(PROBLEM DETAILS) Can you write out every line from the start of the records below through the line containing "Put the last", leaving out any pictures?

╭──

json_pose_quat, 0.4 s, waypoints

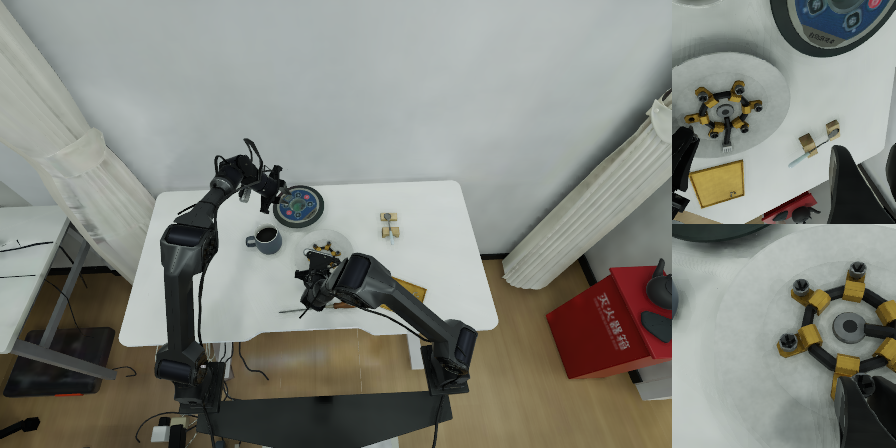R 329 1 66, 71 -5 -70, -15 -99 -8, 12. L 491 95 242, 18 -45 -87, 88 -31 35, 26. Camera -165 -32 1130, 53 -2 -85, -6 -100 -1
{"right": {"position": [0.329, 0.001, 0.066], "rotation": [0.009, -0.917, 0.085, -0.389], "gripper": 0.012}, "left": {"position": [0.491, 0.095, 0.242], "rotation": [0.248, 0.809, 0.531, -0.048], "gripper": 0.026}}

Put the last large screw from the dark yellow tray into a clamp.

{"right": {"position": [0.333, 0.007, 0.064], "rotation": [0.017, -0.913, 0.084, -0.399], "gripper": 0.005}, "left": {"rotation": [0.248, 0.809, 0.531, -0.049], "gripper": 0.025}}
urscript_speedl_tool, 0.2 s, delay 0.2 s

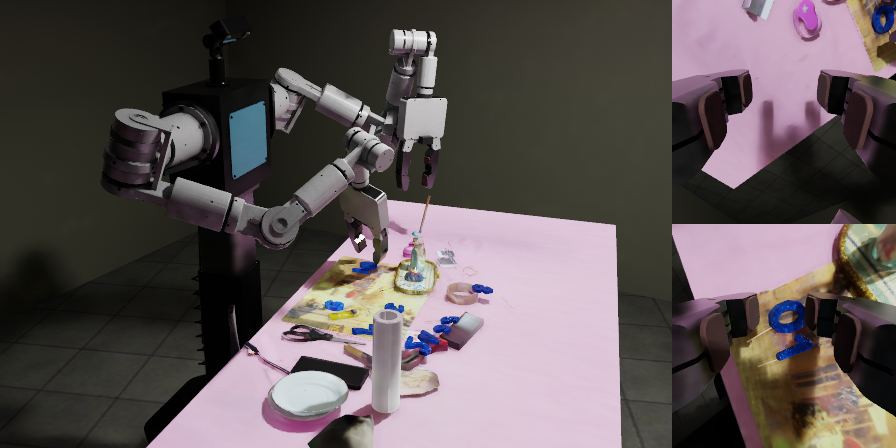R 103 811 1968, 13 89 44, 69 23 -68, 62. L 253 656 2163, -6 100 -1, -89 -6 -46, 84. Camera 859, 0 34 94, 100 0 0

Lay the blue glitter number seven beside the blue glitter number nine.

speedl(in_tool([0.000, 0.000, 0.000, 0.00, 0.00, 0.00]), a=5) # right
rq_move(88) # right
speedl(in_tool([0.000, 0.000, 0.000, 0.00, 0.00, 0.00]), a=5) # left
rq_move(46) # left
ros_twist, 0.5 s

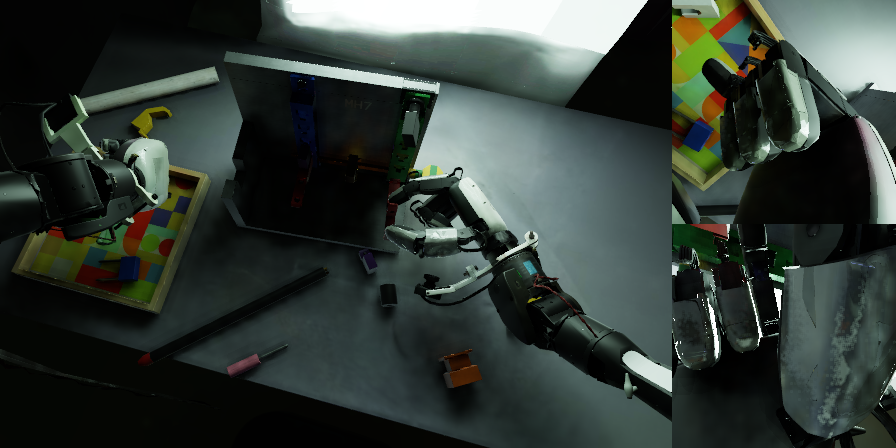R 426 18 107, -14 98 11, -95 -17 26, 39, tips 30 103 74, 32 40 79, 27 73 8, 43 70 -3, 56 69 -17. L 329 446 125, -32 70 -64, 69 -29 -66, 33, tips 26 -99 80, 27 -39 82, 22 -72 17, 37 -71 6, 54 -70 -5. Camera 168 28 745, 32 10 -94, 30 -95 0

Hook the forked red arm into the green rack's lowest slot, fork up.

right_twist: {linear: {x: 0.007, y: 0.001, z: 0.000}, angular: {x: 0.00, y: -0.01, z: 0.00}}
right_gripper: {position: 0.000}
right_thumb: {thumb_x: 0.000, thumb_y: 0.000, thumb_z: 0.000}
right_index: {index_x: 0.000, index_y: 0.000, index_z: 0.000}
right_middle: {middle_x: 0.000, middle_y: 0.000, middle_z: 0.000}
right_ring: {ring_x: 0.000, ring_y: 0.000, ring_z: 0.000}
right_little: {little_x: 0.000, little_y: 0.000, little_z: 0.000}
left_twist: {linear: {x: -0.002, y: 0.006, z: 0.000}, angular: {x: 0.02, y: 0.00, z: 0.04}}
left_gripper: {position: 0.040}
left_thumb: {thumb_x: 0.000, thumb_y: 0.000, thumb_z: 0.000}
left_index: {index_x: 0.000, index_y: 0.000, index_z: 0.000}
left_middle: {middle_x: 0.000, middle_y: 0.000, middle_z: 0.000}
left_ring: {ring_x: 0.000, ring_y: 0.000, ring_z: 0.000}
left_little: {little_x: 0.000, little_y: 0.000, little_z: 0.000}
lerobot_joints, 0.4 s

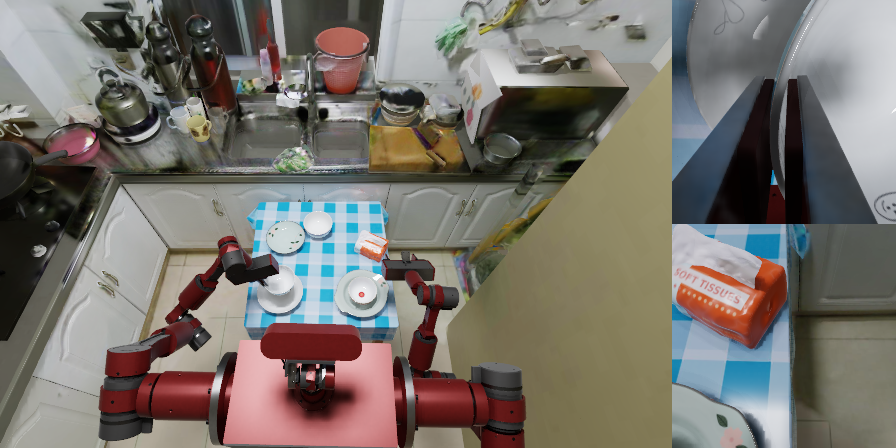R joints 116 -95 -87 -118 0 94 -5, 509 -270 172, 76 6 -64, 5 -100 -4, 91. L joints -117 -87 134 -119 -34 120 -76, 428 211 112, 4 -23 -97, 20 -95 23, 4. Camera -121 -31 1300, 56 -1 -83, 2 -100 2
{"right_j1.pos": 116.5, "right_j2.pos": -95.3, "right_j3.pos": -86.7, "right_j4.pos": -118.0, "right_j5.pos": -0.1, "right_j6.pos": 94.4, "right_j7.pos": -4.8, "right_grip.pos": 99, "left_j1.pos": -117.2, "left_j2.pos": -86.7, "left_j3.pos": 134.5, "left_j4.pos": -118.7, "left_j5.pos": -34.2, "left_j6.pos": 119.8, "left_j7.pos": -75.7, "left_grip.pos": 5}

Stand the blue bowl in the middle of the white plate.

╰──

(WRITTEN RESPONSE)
json_pose_quat, 0.4 s, waypoints

R 329 1 66, 71 -5 -70, -15 -99 -8, 12. L 491 95 242, 18 -45 -87, 88 -31 35, 26. Camera -165 -32 1130, 53 -2 -85, -6 -100 -1
{"right": {"position": [0.329, 0.001, 0.066], "rotation": [0.009, -0.917, 0.085, -0.389], "gripper": 0.012}, "left": {"position": [0.491, 0.095, 0.242], "rotation": [0.248, 0.809, 0.531, -0.048], "gripper": 0.026}}

Put the last large screw from the dark yellow tray into a clamp.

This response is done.